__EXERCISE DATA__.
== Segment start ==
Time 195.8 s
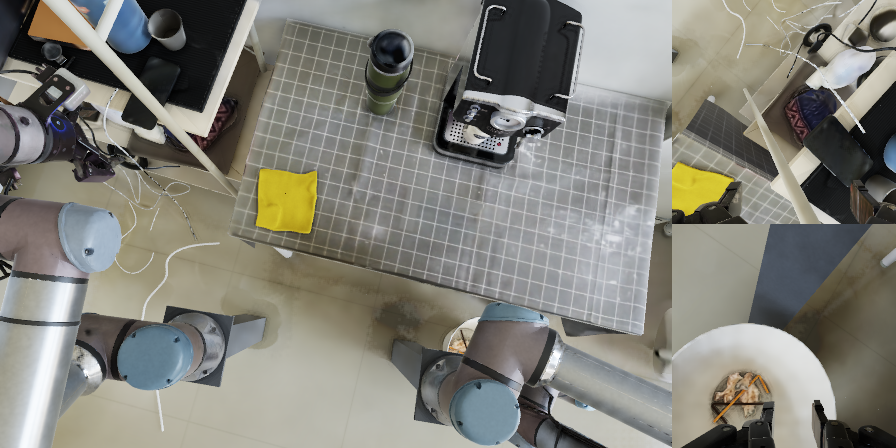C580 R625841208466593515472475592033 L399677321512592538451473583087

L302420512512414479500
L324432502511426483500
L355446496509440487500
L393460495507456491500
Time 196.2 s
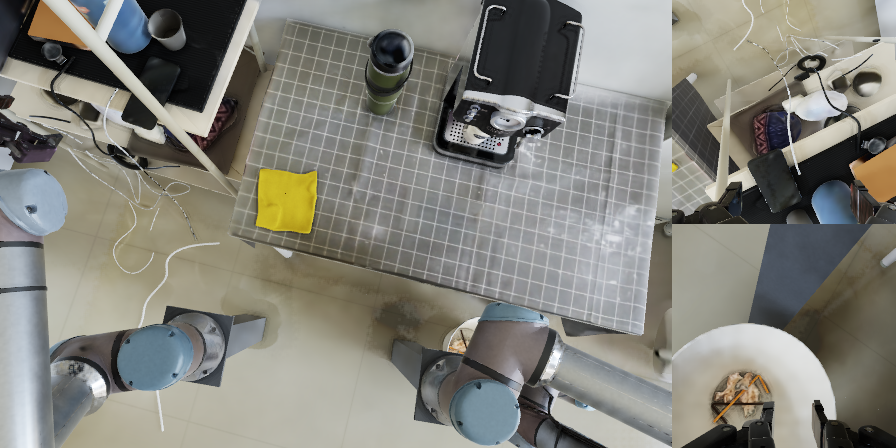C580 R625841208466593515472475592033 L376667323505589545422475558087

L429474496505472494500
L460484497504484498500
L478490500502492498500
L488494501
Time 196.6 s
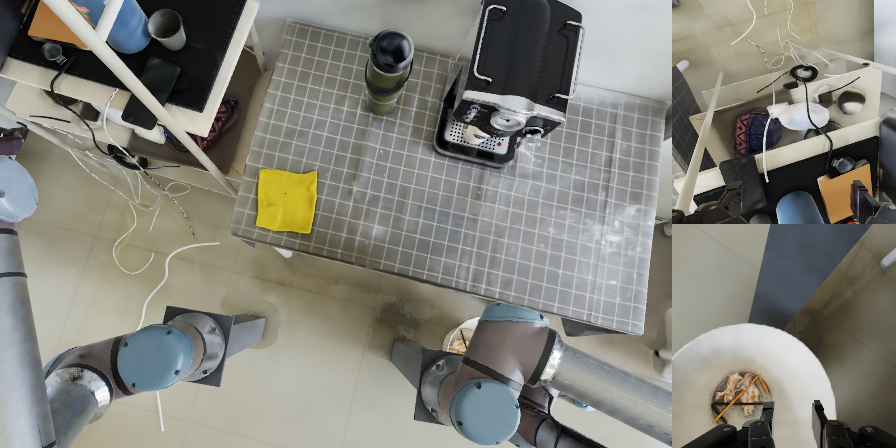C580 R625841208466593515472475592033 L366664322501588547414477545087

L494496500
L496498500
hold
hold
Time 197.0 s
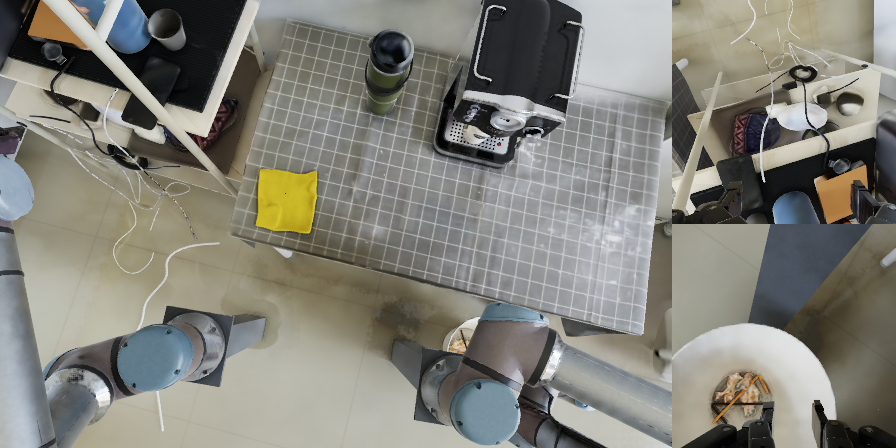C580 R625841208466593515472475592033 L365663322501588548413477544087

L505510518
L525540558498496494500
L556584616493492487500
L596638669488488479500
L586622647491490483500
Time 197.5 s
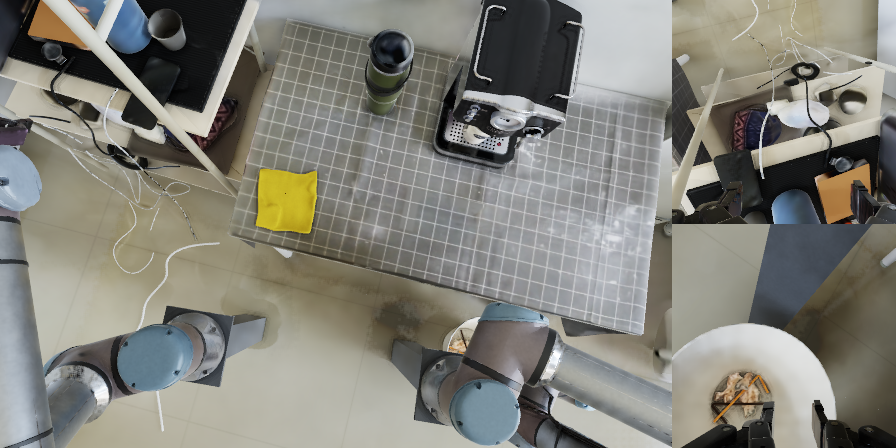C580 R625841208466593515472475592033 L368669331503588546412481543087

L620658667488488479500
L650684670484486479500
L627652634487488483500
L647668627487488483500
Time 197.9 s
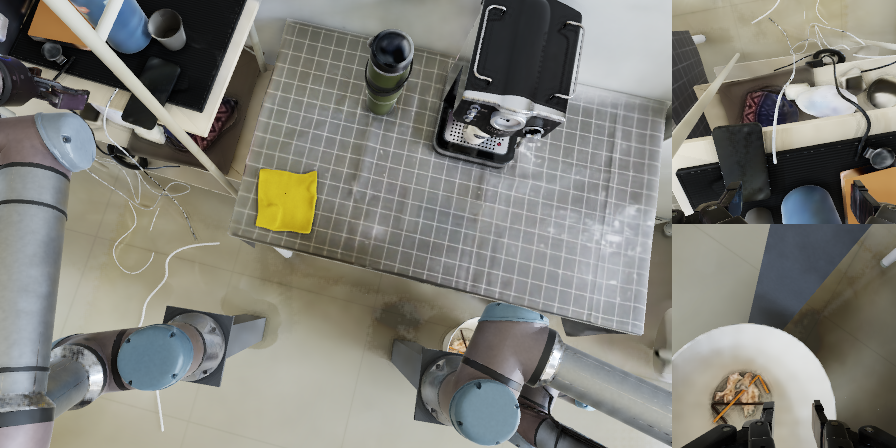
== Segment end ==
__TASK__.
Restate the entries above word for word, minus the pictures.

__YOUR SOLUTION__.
Time 195.8 s
C580 R625841208466593515472475592033 L399677321512592538451473583087

L302420512512414479500
L324432502511426483500
L355446496509440487500
L393460495507456491500
Time 196.2 s
C580 R625841208466593515472475592033 L376667323505589545422475558087

L429474496505472494500
L460484497504484498500
L478490500502492498500
L488494501
Time 196.6 s
C580 R625841208466593515472475592033 L366664322501588547414477545087

L494496500
L496498500
hold
hold
Time 197.0 s
C580 R625841208466593515472475592033 L365663322501588548413477544087

L505510518
L525540558498496494500
L556584616493492487500
L596638669488488479500
L586622647491490483500
Time 197.5 s
C580 R625841208466593515472475592033 L368669331503588546412481543087

L620658667488488479500
L650684670484486479500
L627652634487488483500
L647668627487488483500
Time 197.9 s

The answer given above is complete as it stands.